No.60 8点 死物語- 西尾維新 2021/09/04 11:40
 アニメ化出来ない本を書いてやると言う意地が炸裂していますね。『掟上今日子の鑑札票』での“本なんて結局は、映画の原作だろ?”と言う辛辣な皮肉を思い出します。映像化圧力に対する、売れっ子の特権意識に基づいたレジスタンスってところでしょうか? 勿論それにはNG要素をただ突っ込むだけでは駄目で、“面白いのにアニメ化出来ないっ!”と歯嚙みさせるクオリティが無いと絵に描いた餅ですが、その点は撫子の体を張ったパフォーマンスでクリアしていますよ。絵には描けないモチーフですけどね。

No.59 7点 モルグ街の美少年- 西尾維新 2021/05/21 14:59
 終わる終わる詐欺常習犯の作者であるが、『美少年探偵団』アニメ化(美術のソーサクにもちゃんと声優がいるんだ……)に伴い案の定番外編の登場。単なるファンサービスみたいなものだが私はファンなのでサービスされました。眉美ちゃんの口が更に悪くなってないか。で、内容は青柳碧人『ヘンたて』の変奏。
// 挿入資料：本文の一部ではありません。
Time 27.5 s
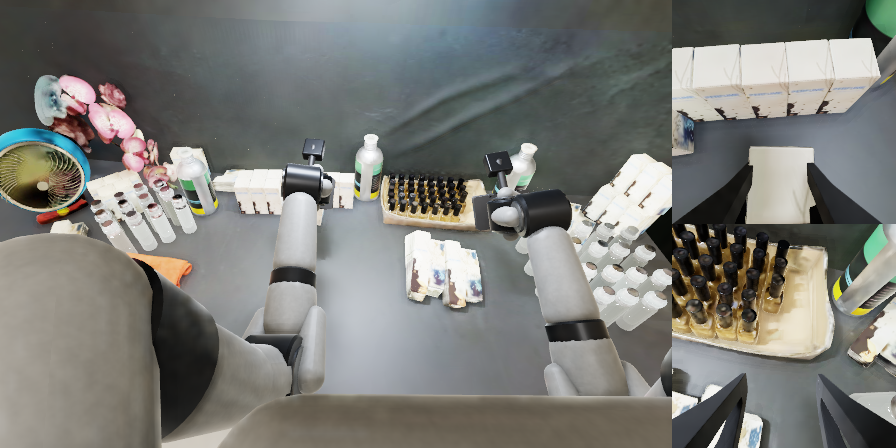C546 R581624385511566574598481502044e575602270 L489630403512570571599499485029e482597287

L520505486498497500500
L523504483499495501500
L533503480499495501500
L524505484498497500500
No.58 7点 掟上今日子の鑑札票- 西尾維新 2021/04/24 11:47
 ミステリとしては“書かないことで書く”みたいな感じで、ジャンルの枠組みを批評、と言うのはこの作者が何度もやっていることだが、今回は深読み必至。ただ、他のシリーズと重複しそうなネタを承知の上で書いたっぽいのはどうなんだろう。私は愛読者なのでニヤリと出来るけど。あーでも羽川翼みたいなキャラクターが『十二大戦』に出て来たりもしているから、単なる手癖?
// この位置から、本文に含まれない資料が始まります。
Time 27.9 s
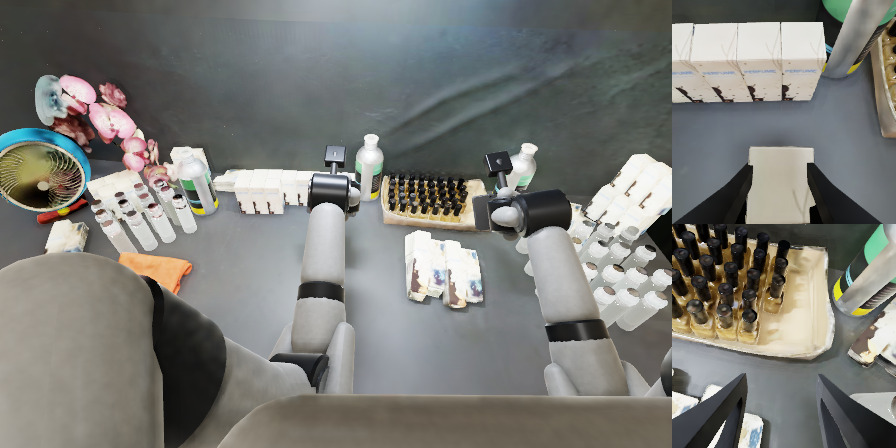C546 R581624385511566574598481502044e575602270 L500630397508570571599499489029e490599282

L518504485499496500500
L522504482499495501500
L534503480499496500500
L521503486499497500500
No.57 8点 新本格魔法少女りすか 4- 西尾維新 2021/03/03 14:10
 1巻から一貫して裏表紙に掲げられて来た“なぜ、少女なの?”が、単なる雰囲気モノのフレーズではなく伏線だったとは。力業で世界を丸ごと掻き混ぜるような落とし方は、考えてみると〈刀語〉も〈伝説シリーズ〉もそうだったなぁ。ポカンと口を開けて見届けるしかなかった。
 楓のキャラクターは本気で気持悪い。折口きずなの位置付けが中途半端な気はする。最後の行のその後にまた膝を打つネタが。

No.56 8点 新本格魔法少女りすか 3- 西尾維新 2021/02/27 13:52
 ストーリーとしての動きは少なく前後の巻の橋渡しみたいだが、それでも尚ガンガンぶつかり合うエモーションに泣ける。ゲームの戦略の構成も巧みだと思う。水倉鍵のキャラクターは鬱陶しいけど結構アリ。

No.55 8点 新本格魔法少女りすか 2- 西尾維新 2020/12/24 15:42
 魔法と言う理の掛け合いで勝負するシーンは、戯言シリーズのバトルより随分読み応えがある。ルールの設定が所詮は作者の掌の上なのだから、都合良く展開可能な弱点を持つ魔法を考えただけ、かもしれないが私にとっては想定外の論理で“その手があったか”と驚かされた。免疫が無いせい?

No.54 8点 新本格魔法少女りすか- 西尾維新 2020/12/11 12:02
 西尾維新は、理性を振り捨てた状態を描くのが実に上手い。また、キズタカの率直な一人称記述をフィーチュアしつつ、彼自身にも処理出来ないぐちゃぐちゃを浮かび上がらせて甘酸っぱい。色んな意味で痛い痛い。
 27歳りすか、潤さんと結構キャラが被ってない? あんなに台詞があって1分じゃ足りないでしょ。クトゥルー神話は正典を読んでいないので実はあまりピンと来ない。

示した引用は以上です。